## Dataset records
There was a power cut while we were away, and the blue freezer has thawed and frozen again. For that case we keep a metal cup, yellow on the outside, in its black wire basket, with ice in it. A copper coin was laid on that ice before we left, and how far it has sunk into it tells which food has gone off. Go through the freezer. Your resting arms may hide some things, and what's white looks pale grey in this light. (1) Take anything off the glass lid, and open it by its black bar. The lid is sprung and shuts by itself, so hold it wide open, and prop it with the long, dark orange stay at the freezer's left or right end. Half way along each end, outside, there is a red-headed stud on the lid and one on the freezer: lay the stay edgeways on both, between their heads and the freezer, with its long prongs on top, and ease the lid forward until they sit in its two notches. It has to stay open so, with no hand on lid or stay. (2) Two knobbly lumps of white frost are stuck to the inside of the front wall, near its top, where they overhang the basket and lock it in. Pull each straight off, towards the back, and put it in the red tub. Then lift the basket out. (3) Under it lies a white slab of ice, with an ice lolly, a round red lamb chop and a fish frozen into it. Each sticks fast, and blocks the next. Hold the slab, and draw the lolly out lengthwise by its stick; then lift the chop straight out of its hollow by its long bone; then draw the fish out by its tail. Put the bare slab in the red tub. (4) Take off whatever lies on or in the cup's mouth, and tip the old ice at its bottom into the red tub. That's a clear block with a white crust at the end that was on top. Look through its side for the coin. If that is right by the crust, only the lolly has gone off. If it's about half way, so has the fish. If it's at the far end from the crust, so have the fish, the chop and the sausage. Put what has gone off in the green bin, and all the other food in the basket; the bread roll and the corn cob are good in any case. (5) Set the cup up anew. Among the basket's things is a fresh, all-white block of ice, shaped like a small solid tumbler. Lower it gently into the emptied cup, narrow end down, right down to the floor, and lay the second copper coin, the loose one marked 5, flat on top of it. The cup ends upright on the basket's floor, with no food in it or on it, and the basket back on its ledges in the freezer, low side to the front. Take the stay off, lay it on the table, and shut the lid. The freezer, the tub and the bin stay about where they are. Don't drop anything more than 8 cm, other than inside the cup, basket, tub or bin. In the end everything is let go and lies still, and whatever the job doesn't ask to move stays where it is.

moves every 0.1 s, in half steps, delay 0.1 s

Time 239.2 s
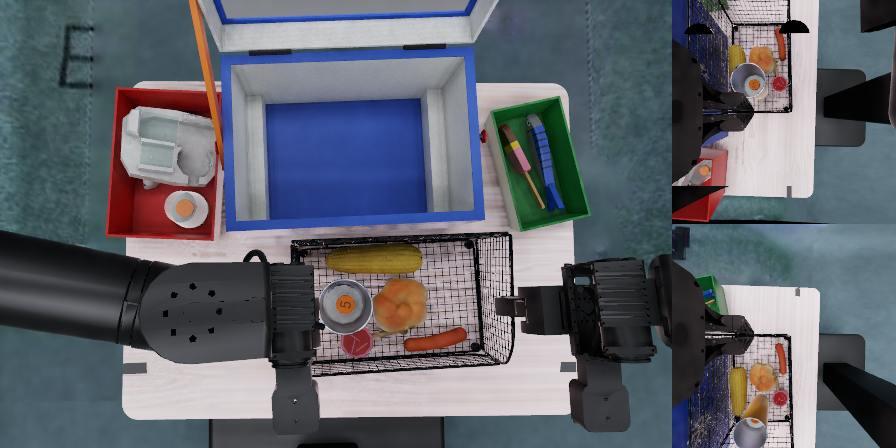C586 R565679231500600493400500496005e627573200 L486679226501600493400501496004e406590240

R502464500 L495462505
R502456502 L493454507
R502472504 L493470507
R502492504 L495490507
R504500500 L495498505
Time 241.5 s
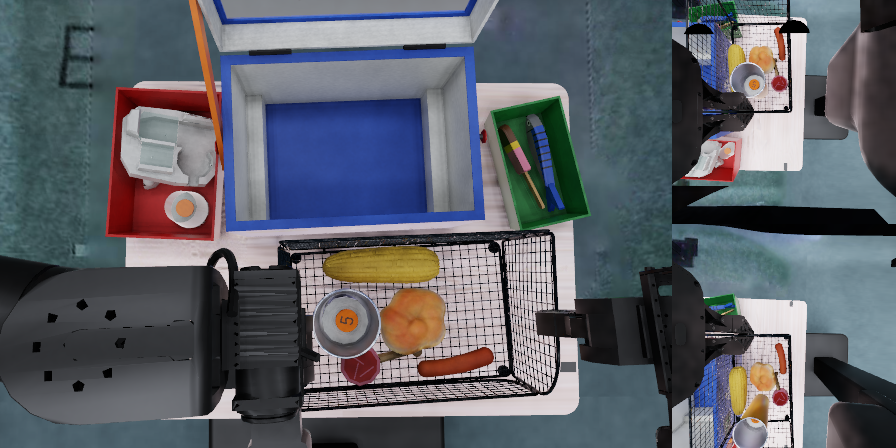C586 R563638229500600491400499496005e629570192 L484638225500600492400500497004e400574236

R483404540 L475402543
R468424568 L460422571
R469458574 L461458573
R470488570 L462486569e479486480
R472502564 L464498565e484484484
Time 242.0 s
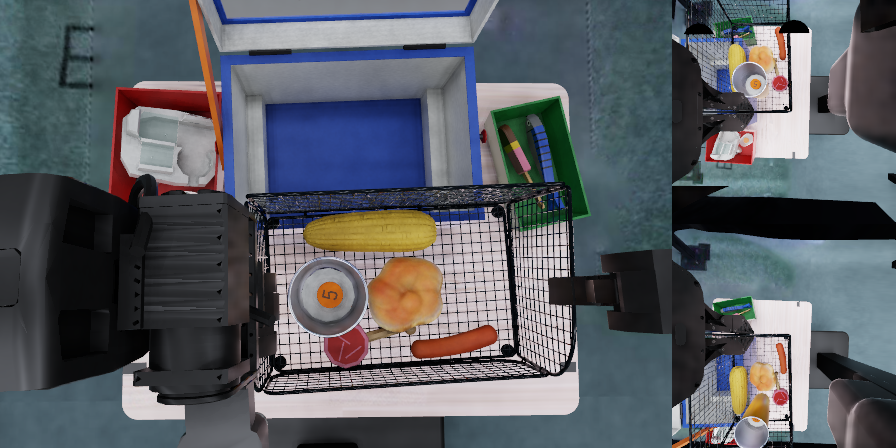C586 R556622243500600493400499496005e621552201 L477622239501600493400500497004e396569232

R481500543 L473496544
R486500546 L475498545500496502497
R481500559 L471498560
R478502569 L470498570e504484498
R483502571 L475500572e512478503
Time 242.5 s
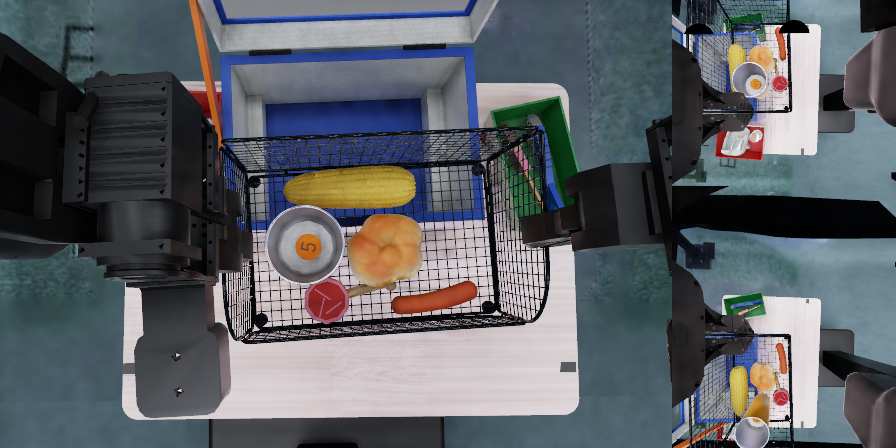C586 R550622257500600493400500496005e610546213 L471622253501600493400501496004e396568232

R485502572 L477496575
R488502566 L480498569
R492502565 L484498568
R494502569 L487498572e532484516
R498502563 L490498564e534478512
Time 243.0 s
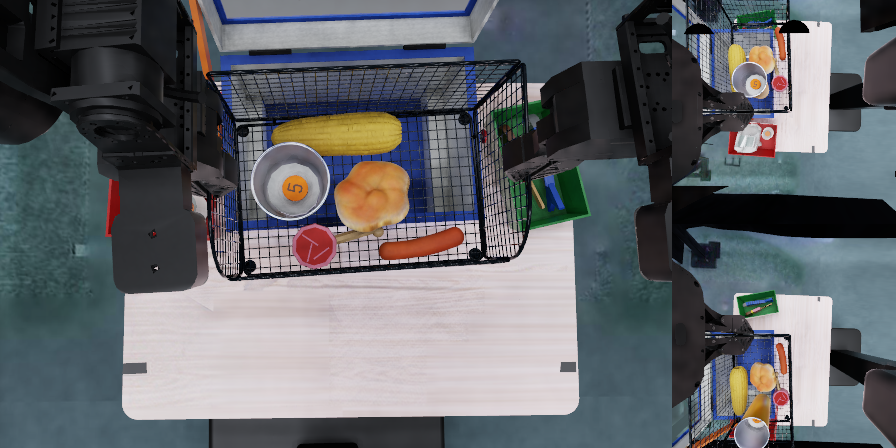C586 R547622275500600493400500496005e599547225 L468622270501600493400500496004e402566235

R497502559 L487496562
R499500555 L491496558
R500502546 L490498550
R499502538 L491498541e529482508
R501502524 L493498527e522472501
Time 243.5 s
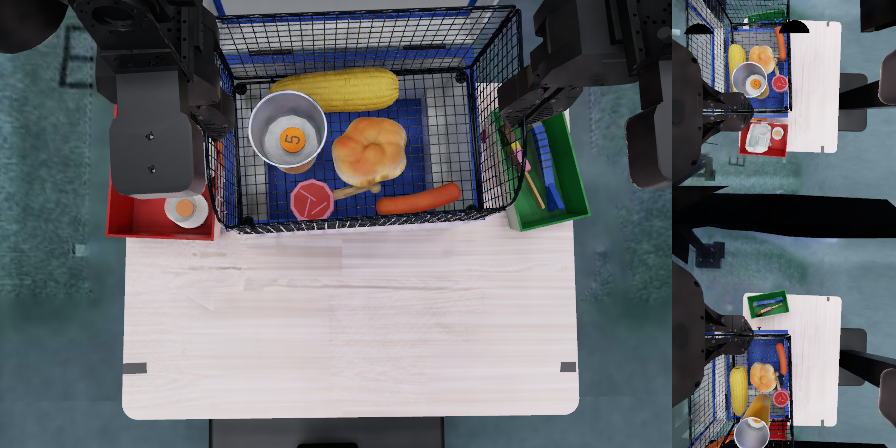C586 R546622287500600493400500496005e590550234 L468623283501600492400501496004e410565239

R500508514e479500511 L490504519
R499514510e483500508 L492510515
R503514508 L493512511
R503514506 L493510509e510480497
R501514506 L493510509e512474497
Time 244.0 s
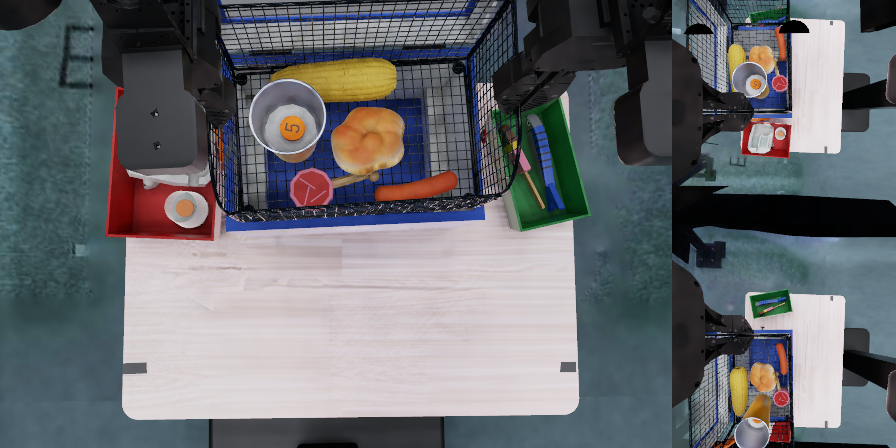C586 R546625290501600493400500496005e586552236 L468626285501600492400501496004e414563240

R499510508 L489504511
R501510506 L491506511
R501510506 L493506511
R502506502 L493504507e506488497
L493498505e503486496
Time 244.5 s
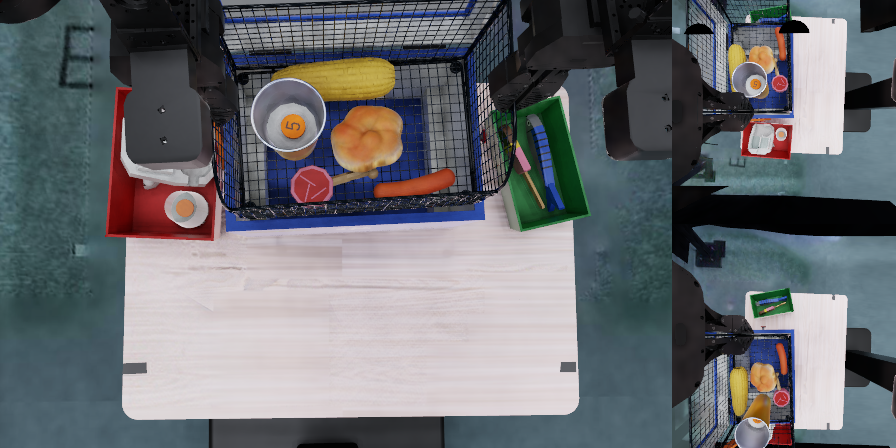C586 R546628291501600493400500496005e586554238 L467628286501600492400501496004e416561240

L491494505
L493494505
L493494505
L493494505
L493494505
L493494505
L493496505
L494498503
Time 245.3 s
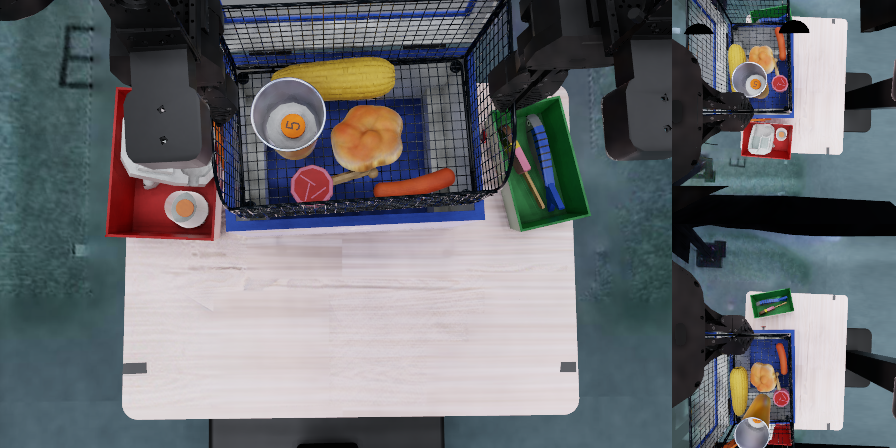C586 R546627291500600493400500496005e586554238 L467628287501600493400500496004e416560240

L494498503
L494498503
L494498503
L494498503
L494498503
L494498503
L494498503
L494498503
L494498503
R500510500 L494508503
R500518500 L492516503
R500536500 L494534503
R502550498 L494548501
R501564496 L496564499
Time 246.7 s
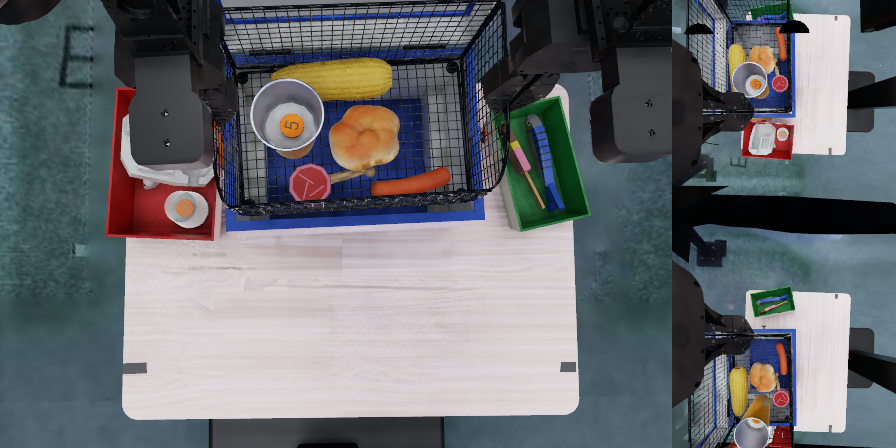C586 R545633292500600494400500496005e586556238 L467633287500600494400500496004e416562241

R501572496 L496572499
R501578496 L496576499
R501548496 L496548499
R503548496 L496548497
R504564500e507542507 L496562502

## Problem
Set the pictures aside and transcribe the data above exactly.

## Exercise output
There was a power cut while we were away, and the blue freezer has thawed and frozen again. For that case we keep a metal cup, yellow on the outside, in its black wire basket, with ice in it. A copper coin was laid on that ice before we left, and how far it has sunk into it tells which food has gone off. Go through the freezer. Your resting arms may hide some things, and what's white looks pale grey in this light. (1) Take anything off the glass lid, and open it by its black bar. The lid is sprung and shuts by itself, so hold it wide open, and prop it with the long, dark orange stay at the freezer's left or right end. Half way along each end, outside, there is a red-headed stud on the lid and one on the freezer: lay the stay edgeways on both, between their heads and the freezer, with its long prongs on top, and ease the lid forward until they sit in its two notches. It has to stay open so, with no hand on lid or stay. (2) Two knobbly lumps of white frost are stuck to the inside of the front wall, near its top, where they overhang the basket and lock it in. Pull each straight off, towards the back, and put it in the red tub. Then lift the basket out. (3) Under it lies a white slab of ice, with an ice lolly, a round red lamb chop and a fish frozen into it. Each sticks fast, and blocks the next. Hold the slab, and draw the lolly out lengthwise by its stick; then lift the chop straight out of its hollow by its long bone; then draw the fish out by its tail. Put the bare slab in the red tub. (4) Take off whatever lies on or in the cup's mouth, and tip the old ice at its bottom into the red tub. That's a clear block with a white crust at the end that was on top. Look through its side for the coin. If that is right by the crust, only the lolly has gone off. If it's about half way, so has the fish. If it's at the far end from the crust, so have the fish, the chop and the sausage. Put what has gone off in the green bin, and all the other food in the basket; the bread roll and the corn cob are good in any case. (5) Set the cup up anew. Among the basket's things is a fresh, all-white block of ice, shaped like a small solid tumbler. Lower it gently into the emptied cup, narrow end down, right down to the floor, and lay the second copper coin, the loose one marked 5, flat on top of it. The cup ends upright on the basket's floor, with no food in it or on it, and the basket back on its ledges in the freezer, low side to the front. Take the stay off, lay it on the table, and shut the lid. The freezer, the tub and the bin stay about where they are. Don't drop anything more than 8 cm, other than inside the cup, basket, tub or bin. In the end everything is let go and lies still, and whatever the job doesn't ask to move stays where it is.

moves every 0.1 s, in half steps, delay 0.1 s

Time 239.2 s
C586 R565679231500600493400500496005e627573200 L486679226501600493400501496004e406590240

R502464500 L495462505
R502456502 L493454507
R502472504 L493470507
R502492504 L495490507
R504500500 L495498505
Time 241.5 s
C586 R563638229500600491400499496005e629570192 L484638225500600492400500497004e400574236

R483404540 L475402543
R468424568 L460422571
R469458574 L461458573
R470488570 L462486569e479486480
R472502564 L464498565e484484484
Time 242.0 s
C586 R556622243500600493400499496005e621552201 L477622239501600493400500497004e396569232

R481500543 L473496544
R486500546 L475498545500496502497
R481500559 L471498560
R478502569 L470498570e504484498
R483502571 L475500572e512478503
Time 242.5 s
C586 R550622257500600493400500496005e610546213 L471622253501600493400501496004e396568232

R485502572 L477496575
R488502566 L480498569
R492502565 L484498568
R494502569 L487498572e532484516
R498502563 L490498564e534478512
Time 243.0 s
C586 R547622275500600493400500496005e599547225 L468622270501600493400500496004e402566235

R497502559 L487496562
R499500555 L491496558
R500502546 L490498550
R499502538 L491498541e529482508
R501502524 L493498527e522472501
Time 243.5 s
C586 R546622287500600493400500496005e590550234 L468623283501600492400501496004e410565239

R500508514e479500511 L490504519
R499514510e483500508 L492510515
R503514508 L493512511
R503514506 L493510509e510480497
R501514506 L493510509e512474497
Time 244.0 s
C586 R546625290501600493400500496005e586552236 L468626285501600492400501496004e414563240

R499510508 L489504511
R501510506 L491506511
R501510506 L493506511
R502506502 L493504507e506488497
L493498505e503486496
Time 244.5 s
C586 R546628291501600493400500496005e586554238 L467628286501600492400501496004e416561240

L491494505
L493494505
L493494505
L493494505
L493494505
L493494505
L493496505
L494498503
Time 245.3 s
C586 R546627291500600493400500496005e586554238 L467628287501600493400500496004e416560240

L494498503
L494498503
L494498503
L494498503
L494498503
L494498503
L494498503
L494498503
L494498503
R500510500 L494508503
R500518500 L492516503
R500536500 L494534503
R502550498 L494548501
R501564496 L496564499
Time 246.7 s
C586 R545633292500600494400500496005e586556238 L467633287500600494400500496004e416562241

R501572496 L496572499
R501578496 L496576499
R501548496 L496548499
R503548496 L496548497
R504564500e507542507 L496562502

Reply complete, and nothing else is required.